Paul Chirik Source: C. Todd Reichart, Department of ChemistryChemists from Princeton University and Merck & Co. Inc. have found a revolutionary way to produce an epilepsy drug with materials that are cheaper, work faster and are more environmentally friendly than the precious metals currently being used.

“This highlights an important principle in green chemistry — that the more environmental solution can also be the preferred one chemically,” said Paul Chirik, the Edwards S. Sanford Professor of Chemistry and head of the lab that produced the research. He and his team initially began working about 10 years ago to find replacements for platinum, rhodium and other precious metals based on cost but discovered substitutes that also have a smaller environmental impact.

“There are huge environmental concerns, if you think about digging up platinum out of the ground. Typically, you have to go about a mile deep and move 10 tons of earth. That has a massive carbon dioxide footprint, ” Chirik said.

One of the main issues is that molecules have right- and left-handed forms that react differently, so the Food and Drug Administration requires that medications are single-enantiomer drugs, meaning they only contain one “hand,” for safety reasons. The challenge for chemists is synthesizing only one hand. Precious metals are used as catalysts for this purpose.

“Our paper demonstrates that a more Earth-abundant metal, cobalt, can be used to synthesize the epilepsy medication Keppra as just one hand,” Chirik explained.

Another issue is that the use of solvents contributes a large amount of waste to the process of manufacturing drug molecules. The switch to cobalt allowed for the use of methanol, a less toxic solvent, to conduct the reaction, rather than the chlorinated solvents, such as dichloromethane, that rhodium requires, thereby furthering the goal of finding a greener method of producing medications.

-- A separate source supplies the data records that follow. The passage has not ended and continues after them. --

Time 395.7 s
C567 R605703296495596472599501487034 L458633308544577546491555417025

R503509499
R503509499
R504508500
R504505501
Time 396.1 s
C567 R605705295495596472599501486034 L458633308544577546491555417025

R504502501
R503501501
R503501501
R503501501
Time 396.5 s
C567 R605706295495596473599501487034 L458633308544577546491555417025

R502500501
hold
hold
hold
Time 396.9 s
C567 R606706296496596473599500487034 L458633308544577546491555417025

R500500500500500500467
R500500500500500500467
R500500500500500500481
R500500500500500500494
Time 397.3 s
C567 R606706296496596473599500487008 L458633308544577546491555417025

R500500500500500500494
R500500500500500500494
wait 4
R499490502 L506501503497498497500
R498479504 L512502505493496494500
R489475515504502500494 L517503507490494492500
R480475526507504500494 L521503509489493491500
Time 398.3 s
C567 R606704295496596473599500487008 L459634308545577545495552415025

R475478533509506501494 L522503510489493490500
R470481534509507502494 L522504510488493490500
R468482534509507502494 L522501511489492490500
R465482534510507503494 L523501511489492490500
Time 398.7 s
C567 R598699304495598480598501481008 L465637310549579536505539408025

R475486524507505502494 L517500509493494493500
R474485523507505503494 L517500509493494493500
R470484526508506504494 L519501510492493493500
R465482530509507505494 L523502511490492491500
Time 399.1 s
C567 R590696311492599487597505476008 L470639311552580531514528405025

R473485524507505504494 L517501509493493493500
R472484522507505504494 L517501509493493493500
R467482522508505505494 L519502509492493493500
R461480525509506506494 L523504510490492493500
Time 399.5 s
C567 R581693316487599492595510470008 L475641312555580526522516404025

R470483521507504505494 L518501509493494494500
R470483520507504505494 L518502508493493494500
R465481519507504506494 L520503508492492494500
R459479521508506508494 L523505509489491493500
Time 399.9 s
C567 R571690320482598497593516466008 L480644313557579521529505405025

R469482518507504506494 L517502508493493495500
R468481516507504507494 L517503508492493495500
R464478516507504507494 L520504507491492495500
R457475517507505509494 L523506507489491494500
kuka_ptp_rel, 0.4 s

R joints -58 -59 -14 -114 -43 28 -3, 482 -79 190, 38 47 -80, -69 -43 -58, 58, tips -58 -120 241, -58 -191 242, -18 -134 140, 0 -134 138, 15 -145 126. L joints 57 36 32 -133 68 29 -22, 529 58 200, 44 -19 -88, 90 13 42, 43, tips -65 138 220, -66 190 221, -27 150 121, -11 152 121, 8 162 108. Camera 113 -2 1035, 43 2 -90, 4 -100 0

Both Chirik and Michael Shevlin, an associate principal scientist at the Catalysis Laboratory in the Department of Process Research & Development at Merck & Co. Inc. and a co-author on the paper, credit the academic-industrial collaboration with the success of the research.

“Instead of trying just a few experiments to test a hypothesis, we can quickly set up large arrays of experiments that cover orders of magnitude more chemical space,” Shevlin said. “The synergy is tremendous; scientists like Max Friedfeld (the first author on the paper and a former graduate student in Chirik’s lab) and Aaron Zhong (co-author and graduate student) can conduct hundreds of experiments in our lab, and then take the most interesting results back to Princeton to study in detail. What they learn there then informs the next round of experimentation here.”

The research was published in the journal Science on May 25.